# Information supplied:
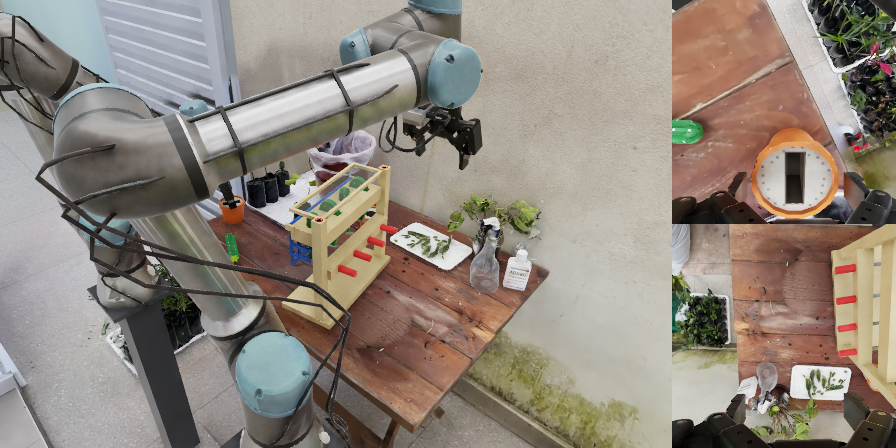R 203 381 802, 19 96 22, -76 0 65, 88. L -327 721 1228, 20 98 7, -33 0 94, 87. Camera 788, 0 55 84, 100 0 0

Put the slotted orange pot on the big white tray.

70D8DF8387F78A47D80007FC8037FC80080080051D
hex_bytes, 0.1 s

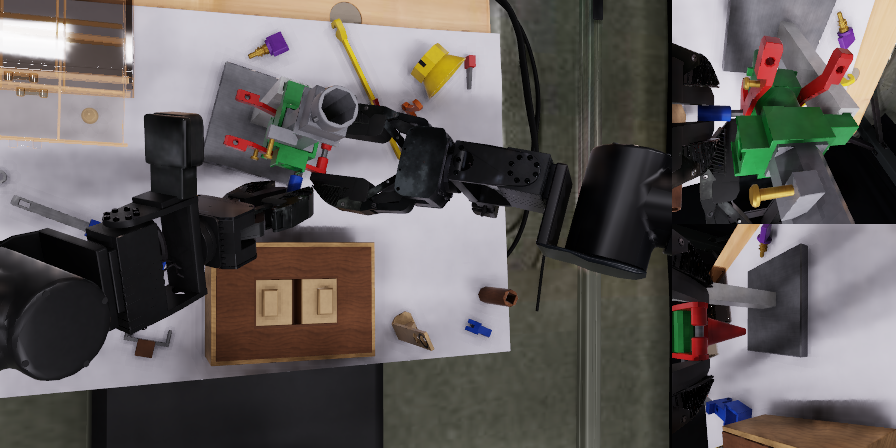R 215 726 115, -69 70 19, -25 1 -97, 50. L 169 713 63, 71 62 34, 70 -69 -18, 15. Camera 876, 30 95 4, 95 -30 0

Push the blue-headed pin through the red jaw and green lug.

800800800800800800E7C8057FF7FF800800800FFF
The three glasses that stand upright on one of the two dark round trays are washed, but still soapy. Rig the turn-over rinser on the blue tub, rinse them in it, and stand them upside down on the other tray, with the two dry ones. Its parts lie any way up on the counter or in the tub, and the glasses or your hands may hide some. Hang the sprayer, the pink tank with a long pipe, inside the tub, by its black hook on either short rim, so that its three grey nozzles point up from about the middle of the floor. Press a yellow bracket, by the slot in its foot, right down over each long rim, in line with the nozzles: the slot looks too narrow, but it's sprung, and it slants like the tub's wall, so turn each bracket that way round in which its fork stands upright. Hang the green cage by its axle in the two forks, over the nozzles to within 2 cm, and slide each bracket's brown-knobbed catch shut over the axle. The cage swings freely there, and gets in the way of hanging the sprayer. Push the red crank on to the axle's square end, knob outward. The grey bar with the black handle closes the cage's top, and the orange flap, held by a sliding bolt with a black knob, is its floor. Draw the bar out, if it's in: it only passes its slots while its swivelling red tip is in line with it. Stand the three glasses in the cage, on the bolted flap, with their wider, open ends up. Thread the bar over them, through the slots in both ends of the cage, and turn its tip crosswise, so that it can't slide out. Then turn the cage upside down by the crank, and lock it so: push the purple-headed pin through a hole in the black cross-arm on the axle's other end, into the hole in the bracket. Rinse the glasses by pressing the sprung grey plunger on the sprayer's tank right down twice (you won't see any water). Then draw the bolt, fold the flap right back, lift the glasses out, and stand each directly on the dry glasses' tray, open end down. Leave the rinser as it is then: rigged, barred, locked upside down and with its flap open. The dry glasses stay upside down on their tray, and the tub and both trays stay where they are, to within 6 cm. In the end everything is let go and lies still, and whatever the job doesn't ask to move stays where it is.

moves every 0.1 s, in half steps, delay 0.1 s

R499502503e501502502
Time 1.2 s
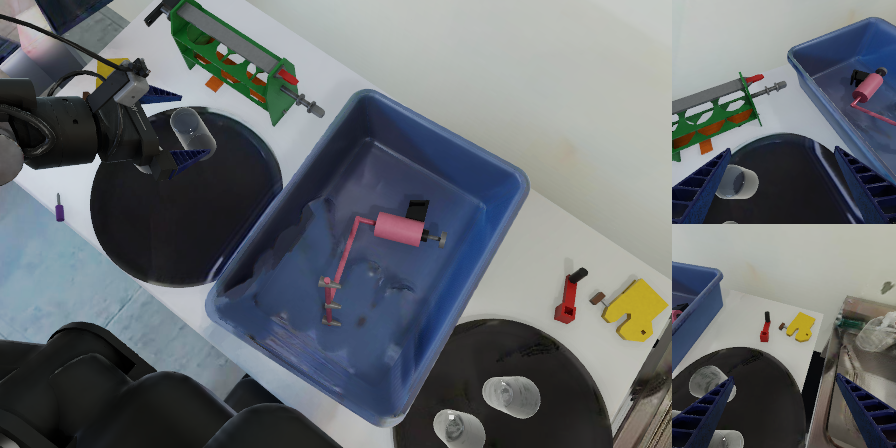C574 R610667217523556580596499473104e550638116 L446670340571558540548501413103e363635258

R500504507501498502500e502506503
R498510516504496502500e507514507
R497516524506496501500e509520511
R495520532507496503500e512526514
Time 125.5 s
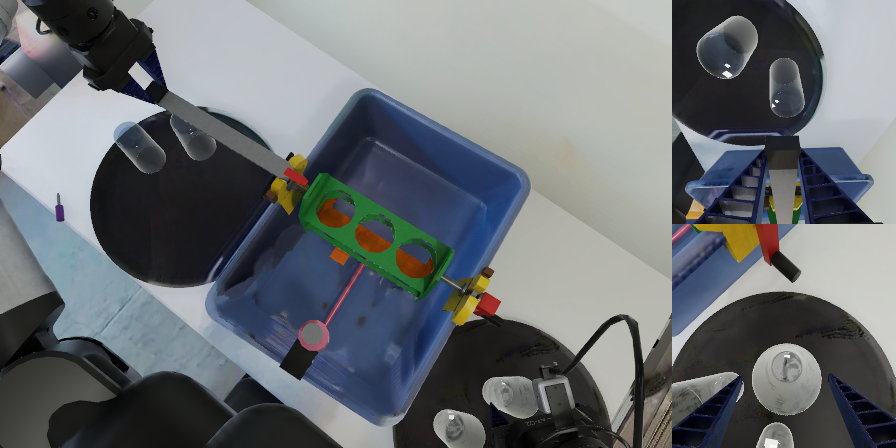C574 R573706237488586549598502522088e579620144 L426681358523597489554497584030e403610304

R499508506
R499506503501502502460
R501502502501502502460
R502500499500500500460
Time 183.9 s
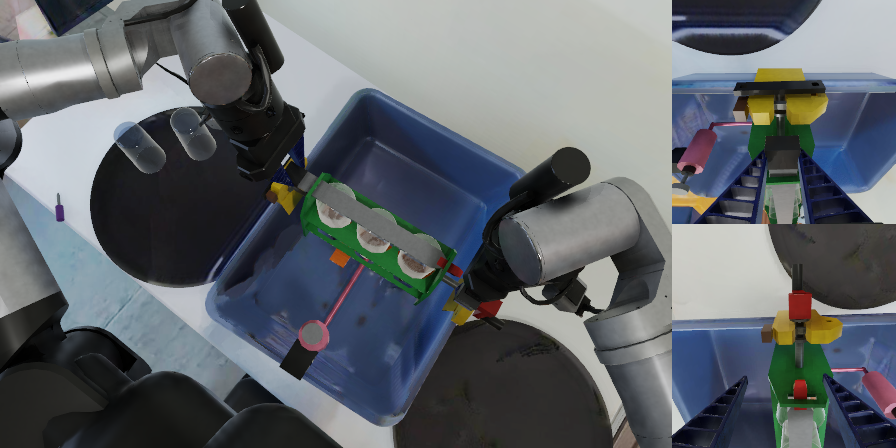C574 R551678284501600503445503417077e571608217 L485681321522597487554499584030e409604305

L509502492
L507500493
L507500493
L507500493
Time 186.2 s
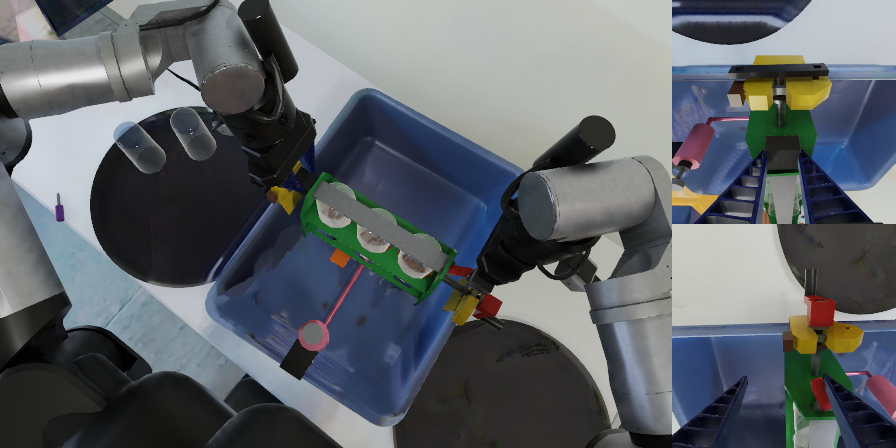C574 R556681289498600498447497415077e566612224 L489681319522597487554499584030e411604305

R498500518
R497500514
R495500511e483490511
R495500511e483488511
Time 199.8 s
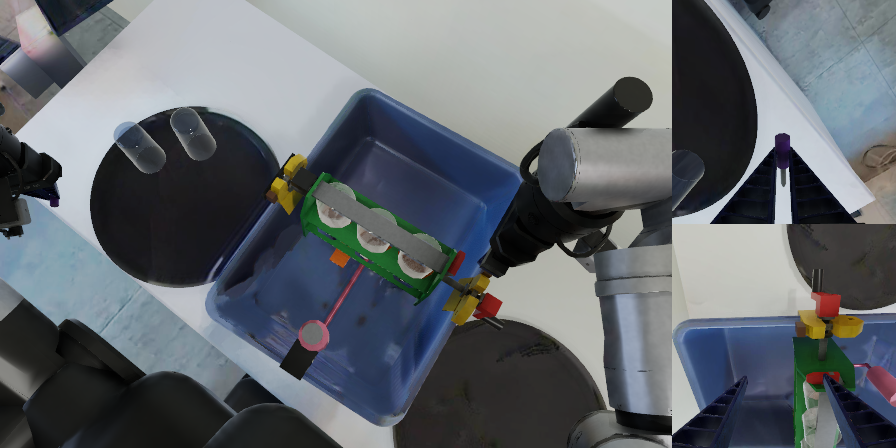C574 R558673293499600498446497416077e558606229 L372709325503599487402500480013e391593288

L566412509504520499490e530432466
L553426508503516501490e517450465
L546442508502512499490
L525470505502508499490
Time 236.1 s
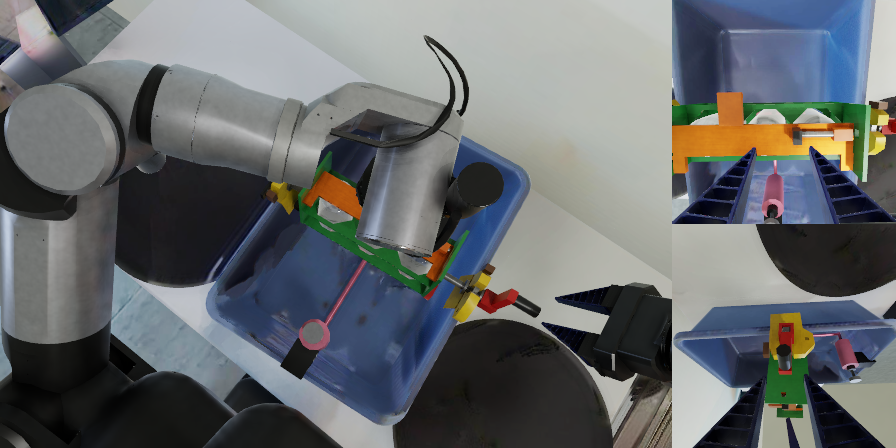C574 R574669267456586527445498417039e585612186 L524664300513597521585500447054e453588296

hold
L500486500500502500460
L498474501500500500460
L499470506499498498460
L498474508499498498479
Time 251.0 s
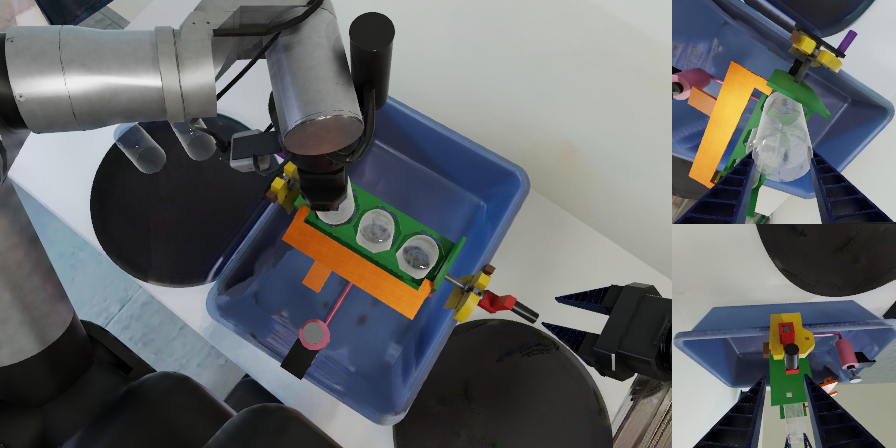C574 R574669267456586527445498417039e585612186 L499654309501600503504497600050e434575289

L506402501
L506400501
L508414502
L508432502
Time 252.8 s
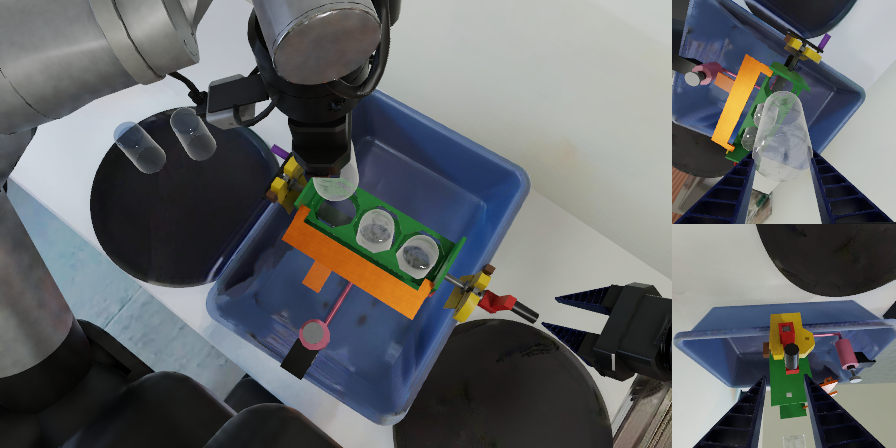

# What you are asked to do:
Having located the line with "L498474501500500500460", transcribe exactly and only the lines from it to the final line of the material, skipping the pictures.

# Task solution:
L498474501500500500460
L499470506499498498460
L498474508499498498479
Time 251.0 s
C574 R574669267456586527445498417039e585612186 L499654309501600503504497600050e434575289

L506402501
L506400501
L508414502
L508432502
Time 252.8 s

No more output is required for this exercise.